Expect to get pay $985k for a NovaSeq 6000 and $850k for a 5000.
One supposedly big advantage is that NovaSeq takes 40 hours to run, compared to the existing 3 days for a HiSeq X. Comparing like with like that’s 40 hours vs 72 hours. This might be important in the clinical space, but not for much else.
Putting this in context, when you send your samples to a facility, they will be QC-ed first, then put in library prep queue, then put in sequencing queue, then QC-ed bioinformatically before finally being delivered. Let’s be generous and say this takes 2 weeks. Out of that sequencing time is 3 days. So instead of waiting 14 days, you’re waiting 13 days. Who cares?

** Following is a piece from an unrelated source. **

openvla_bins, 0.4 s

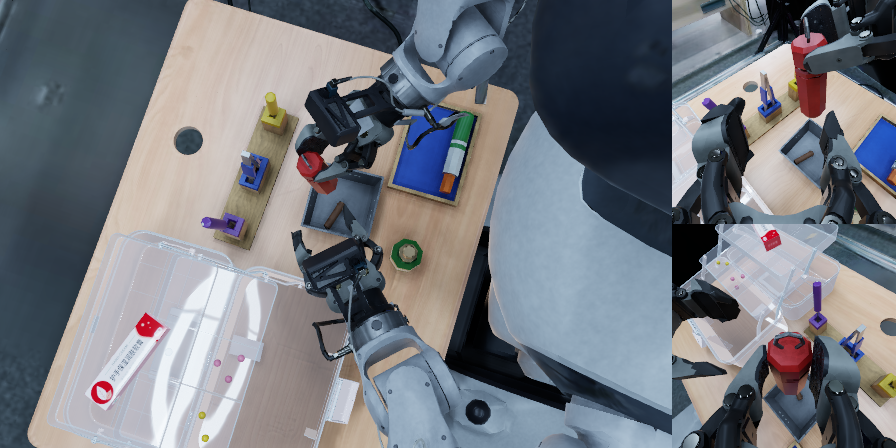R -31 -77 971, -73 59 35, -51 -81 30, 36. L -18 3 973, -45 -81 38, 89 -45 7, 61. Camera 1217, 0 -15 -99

Clinically having the answer 1 day earlier may be important, but let’s not forget, even on our £1M cluster, at scale the BWA+GATK pipeline itself takes 3 days. So again you’re looking at 5 days vs 6 days. Is that a massive advantage? I’m not sure. Of course you could buy one of the super-fast bioinformatics solutions, and maybe then the 40 hour run time will count.
Colours and quality
NovaSeq marks a switch from the traditional HiSeq 4 colour chemistry to the quicker NextSeq 2 colour chemistry. As Brian Bushnell has noted on this blog, NextSeq data quality is quite a lot worse than HiSeq 2500, so we may see a dip in data quality, though Illumina claim 85% above Q30.